Friday, June 9, 2017

A Sojourner In My Grief

A sojourner in my grief, that's what I prayed for. Someone on the same path that could come along side me in my grief. It felt like such an impossible request and I'm not sure I fully comprehended what I was asking for, but nevertheless the words were spoken and the request was made.

Grieving is such hard and lonely work. I can't imagine God ever intending for someone to do it completely alone. It's a thought I have clung to over the years actually...God, you said it is not good that man should be alone. But despite the promise of those words I do so very often, especially in my grief, feel completely and utterly alone. I realize, of course, that I am very rarely  completely alone. I have the boys, co workers, friends and family. My life is so full in fact, I very rarely have time when I'm completely alone. That being said grief has a way of making you feel alone in a crowded room of people. And so the prayer...please God send someone who could walk along side me in this, someone who is not afraid of tears, who understands that my missing Jake will last a lifetime, a sojourner in my grief...

One of my favorite books is The Magician's Nephew by C.S. Lewis. I was listening to it yesterday and was struck by a dialog between Digory and Fletch. Digory had been sent on a quest by Aslan to retrieve an apple from his garden. It’s quite a bit farther away than either Digory or his companion, Fetch, realized and by evening having not yet reached their destination, they were both hungry.  Fletch, being a winged horse, begins to eat the grass but Digory has nothing to eat. After a humorous conversation explaining that boys can not eat grass, Digory says and I'm paraphrasing ..."you would have thought Aslan would have sent me with food for my journey." To which Fletch replies, " yes, but I get the impression that Aslan is the type that likes to be asked."

I love the way Lewis captures the truths of God's nature in the story. God indeed delights in our asking. Sometimes I feel like He has said, "I have been waiting so long for you to ask." Matthew 7 says it this way, " how much more will your Father in Heaven give good things to those who ask Him?"

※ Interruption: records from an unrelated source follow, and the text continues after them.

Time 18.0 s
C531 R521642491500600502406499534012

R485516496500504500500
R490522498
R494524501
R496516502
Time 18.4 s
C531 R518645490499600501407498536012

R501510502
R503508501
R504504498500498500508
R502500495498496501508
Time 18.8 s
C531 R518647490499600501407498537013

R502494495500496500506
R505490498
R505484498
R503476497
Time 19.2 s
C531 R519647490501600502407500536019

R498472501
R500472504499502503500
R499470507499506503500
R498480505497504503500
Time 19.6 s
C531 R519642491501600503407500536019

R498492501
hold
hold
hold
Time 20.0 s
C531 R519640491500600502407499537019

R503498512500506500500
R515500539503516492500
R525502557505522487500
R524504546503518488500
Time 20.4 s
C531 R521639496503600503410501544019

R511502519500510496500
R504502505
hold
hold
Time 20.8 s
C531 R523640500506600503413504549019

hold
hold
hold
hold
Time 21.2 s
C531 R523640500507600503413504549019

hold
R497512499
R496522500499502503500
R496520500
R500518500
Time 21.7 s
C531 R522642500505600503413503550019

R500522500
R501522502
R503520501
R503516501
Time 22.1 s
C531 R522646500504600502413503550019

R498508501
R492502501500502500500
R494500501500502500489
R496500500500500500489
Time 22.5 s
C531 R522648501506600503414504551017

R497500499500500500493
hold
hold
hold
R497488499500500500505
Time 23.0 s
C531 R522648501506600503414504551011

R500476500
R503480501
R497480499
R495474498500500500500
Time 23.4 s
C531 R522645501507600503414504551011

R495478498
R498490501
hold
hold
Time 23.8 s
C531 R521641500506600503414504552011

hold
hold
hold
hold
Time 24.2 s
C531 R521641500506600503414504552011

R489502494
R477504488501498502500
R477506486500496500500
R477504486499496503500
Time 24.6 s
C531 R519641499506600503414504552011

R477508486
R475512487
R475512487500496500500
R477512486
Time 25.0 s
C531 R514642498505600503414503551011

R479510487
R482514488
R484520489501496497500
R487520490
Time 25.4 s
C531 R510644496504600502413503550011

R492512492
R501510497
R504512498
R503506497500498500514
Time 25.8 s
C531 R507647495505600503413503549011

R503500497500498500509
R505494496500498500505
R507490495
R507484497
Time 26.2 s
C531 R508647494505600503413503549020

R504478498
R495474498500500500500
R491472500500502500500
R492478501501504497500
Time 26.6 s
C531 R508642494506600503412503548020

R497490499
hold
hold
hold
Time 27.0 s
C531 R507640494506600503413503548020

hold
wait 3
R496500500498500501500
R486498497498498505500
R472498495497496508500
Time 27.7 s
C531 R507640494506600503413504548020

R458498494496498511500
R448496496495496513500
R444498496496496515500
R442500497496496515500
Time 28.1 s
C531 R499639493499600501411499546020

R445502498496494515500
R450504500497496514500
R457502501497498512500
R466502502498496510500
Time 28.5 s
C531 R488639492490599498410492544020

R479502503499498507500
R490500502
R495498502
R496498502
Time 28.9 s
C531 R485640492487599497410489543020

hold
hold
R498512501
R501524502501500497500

Part of me doesn't even want to use that verse or talk about prayer and asking God for things, because there have been far too many times when the answers to my prayers have not been what I had hoped for. If I'm truthful I would have to admit that I've have a pretty bad attitude regarding prayer for a long time. I sometimes fall into despair and feel like my asking won't do any good anyway. I'm thankful for a children's story to remind me that the asking isn't so much about the answer, than it is about the relationship. He longs for us to share our hearts with Him and to keep coming back even when the answers aren't what we had hoped for. His love for me is no less abundantly lavished in the "no" than in the "yes".

Thankfully and so very unexpectedly He has answered my cries for a sojourner on my journey. I could never have expected how completely my prayers would be answered. I'm overwhelmed with gratitude and humbled to also be an answer to someone else's cries and prayers. There is no way I could express completely the relief of having someone to come along side me in my journey, who seeks the Lord as I do and has known the brokenness that results from hearing prayers answered with "no."
God has been so very tender with me and helped me understand that though He delights in bringing beauty from the ashes, He takes no delight in the ashes themselves. No price has been extracted from my loss to now have my prayers answered "yes". I feel it’s worth repeating that He abundantly lavishes His love on me with both the “no” and the “yes”and He delights over me regardless of my response.

I'll end with these words written to my by the one God has sent...

"Blessed are those who mourn, for they will be comforted."  I've read that another way to translate it is "Blessed are those who mourn, for they will be brought near."  He comforts by drawing us near.  I love that translation, because He is nearer than ever.  There can be no greater blessing than to be in His presence.  To have Him near.  But we do not mourn to be blessed.  We are blessed because we mourn.  It's a promise.